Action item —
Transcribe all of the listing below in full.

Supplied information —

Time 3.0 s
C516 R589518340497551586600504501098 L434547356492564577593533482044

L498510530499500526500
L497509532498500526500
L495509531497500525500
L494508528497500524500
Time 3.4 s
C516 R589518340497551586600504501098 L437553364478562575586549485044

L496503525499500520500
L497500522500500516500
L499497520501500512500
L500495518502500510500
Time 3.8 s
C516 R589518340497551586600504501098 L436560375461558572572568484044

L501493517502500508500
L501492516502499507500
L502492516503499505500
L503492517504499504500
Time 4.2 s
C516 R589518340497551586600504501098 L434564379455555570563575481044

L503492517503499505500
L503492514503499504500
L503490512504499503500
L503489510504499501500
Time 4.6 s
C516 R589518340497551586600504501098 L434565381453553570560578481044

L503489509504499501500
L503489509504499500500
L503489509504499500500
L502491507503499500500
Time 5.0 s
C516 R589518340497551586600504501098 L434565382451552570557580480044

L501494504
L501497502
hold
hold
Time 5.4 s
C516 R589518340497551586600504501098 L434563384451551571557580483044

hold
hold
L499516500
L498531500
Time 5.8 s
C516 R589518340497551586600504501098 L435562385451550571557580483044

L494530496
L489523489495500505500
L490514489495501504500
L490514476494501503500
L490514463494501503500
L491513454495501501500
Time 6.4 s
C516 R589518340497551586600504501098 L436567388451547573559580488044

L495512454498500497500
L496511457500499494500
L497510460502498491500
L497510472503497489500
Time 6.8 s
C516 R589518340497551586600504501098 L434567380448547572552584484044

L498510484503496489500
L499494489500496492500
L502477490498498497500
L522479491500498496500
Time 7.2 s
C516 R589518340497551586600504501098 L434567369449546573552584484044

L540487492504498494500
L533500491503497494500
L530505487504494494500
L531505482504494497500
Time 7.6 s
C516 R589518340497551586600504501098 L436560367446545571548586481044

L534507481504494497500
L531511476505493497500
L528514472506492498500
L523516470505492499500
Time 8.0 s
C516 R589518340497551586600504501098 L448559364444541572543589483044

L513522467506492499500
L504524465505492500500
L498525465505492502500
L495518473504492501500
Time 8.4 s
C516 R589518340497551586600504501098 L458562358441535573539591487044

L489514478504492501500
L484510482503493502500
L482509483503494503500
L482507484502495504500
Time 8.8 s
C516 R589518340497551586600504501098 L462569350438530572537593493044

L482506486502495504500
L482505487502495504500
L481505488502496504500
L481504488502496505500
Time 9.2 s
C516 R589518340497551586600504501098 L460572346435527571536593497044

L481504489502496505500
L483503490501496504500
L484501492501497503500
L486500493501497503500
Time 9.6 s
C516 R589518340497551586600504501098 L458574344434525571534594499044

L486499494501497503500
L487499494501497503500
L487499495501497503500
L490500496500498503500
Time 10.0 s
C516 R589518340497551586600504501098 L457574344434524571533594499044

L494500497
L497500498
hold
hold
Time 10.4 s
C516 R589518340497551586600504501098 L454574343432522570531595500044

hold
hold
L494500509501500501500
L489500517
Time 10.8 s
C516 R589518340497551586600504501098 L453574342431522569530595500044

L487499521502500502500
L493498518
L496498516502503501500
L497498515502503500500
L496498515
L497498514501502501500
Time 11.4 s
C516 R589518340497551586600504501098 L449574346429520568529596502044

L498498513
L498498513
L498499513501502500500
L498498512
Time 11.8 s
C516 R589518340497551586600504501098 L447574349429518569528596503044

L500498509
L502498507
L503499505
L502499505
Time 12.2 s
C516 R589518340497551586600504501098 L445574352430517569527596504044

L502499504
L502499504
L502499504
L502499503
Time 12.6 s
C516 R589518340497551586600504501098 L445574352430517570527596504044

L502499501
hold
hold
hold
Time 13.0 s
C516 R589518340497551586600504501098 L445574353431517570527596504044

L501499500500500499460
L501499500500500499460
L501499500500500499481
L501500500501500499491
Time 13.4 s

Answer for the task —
Time 3.0 s
C516 R589518340497551586600504501098 L434547356492564577593533482044

L498510530499500526500
L497509532498500526500
L495509531497500525500
L494508528497500524500
Time 3.4 s
C516 R589518340497551586600504501098 L437553364478562575586549485044

L496503525499500520500
L497500522500500516500
L499497520501500512500
L500495518502500510500
Time 3.8 s
C516 R589518340497551586600504501098 L436560375461558572572568484044

L501493517502500508500
L501492516502499507500
L502492516503499505500
L503492517504499504500
Time 4.2 s
C516 R589518340497551586600504501098 L434564379455555570563575481044

L503492517503499505500
L503492514503499504500
L503490512504499503500
L503489510504499501500
Time 4.6 s
C516 R589518340497551586600504501098 L434565381453553570560578481044

L503489509504499501500
L503489509504499500500
L503489509504499500500
L502491507503499500500
Time 5.0 s
C516 R589518340497551586600504501098 L434565382451552570557580480044

L501494504
L501497502
hold
hold
Time 5.4 s
C516 R589518340497551586600504501098 L434563384451551571557580483044

hold
hold
L499516500
L498531500
Time 5.8 s
C516 R589518340497551586600504501098 L435562385451550571557580483044

L494530496
L489523489495500505500
L490514489495501504500
L490514476494501503500
L490514463494501503500
L491513454495501501500
Time 6.4 s
C516 R589518340497551586600504501098 L436567388451547573559580488044

L495512454498500497500
L496511457500499494500
L497510460502498491500
L497510472503497489500
Time 6.8 s
C516 R589518340497551586600504501098 L434567380448547572552584484044

L498510484503496489500
L499494489500496492500
L502477490498498497500
L522479491500498496500
Time 7.2 s
C516 R589518340497551586600504501098 L434567369449546573552584484044

L540487492504498494500
L533500491503497494500
L530505487504494494500
L531505482504494497500
Time 7.6 s
C516 R589518340497551586600504501098 L436560367446545571548586481044

L534507481504494497500
L531511476505493497500
L528514472506492498500
L523516470505492499500
Time 8.0 s
C516 R589518340497551586600504501098 L448559364444541572543589483044

L513522467506492499500
L504524465505492500500
L498525465505492502500
L495518473504492501500
Time 8.4 s
C516 R589518340497551586600504501098 L458562358441535573539591487044

L489514478504492501500
L484510482503493502500
L482509483503494503500
L482507484502495504500
Time 8.8 s
C516 R589518340497551586600504501098 L462569350438530572537593493044

L482506486502495504500
L482505487502495504500
L481505488502496504500
L481504488502496505500
Time 9.2 s
C516 R589518340497551586600504501098 L460572346435527571536593497044

L481504489502496505500
L483503490501496504500
L484501492501497503500
L486500493501497503500
Time 9.6 s
C516 R589518340497551586600504501098 L458574344434525571534594499044

L486499494501497503500
L487499494501497503500
L487499495501497503500
L490500496500498503500
Time 10.0 s
C516 R589518340497551586600504501098 L457574344434524571533594499044

L494500497
L497500498
hold
hold
Time 10.4 s
C516 R589518340497551586600504501098 L454574343432522570531595500044

hold
hold
L494500509501500501500
L489500517
Time 10.8 s
C516 R589518340497551586600504501098 L453574342431522569530595500044

L487499521502500502500
L493498518
L496498516502503501500
L497498515502503500500
L496498515
L497498514501502501500
Time 11.4 s
C516 R589518340497551586600504501098 L449574346429520568529596502044

L498498513
L498498513
L498499513501502500500
L498498512
Time 11.8 s
C516 R589518340497551586600504501098 L447574349429518569528596503044

L500498509
L502498507
L503499505
L502499505
Time 12.2 s
C516 R589518340497551586600504501098 L445574352430517569527596504044

L502499504
L502499504
L502499504
L502499503
Time 12.6 s
C516 R589518340497551586600504501098 L445574352430517570527596504044

L502499501
hold
hold
hold
Time 13.0 s
C516 R589518340497551586600504501098 L445574353431517570527596504044

L501499500500500499460
L501499500500500499460
L501499500500500499481
L501500500501500499491
Time 13.4 s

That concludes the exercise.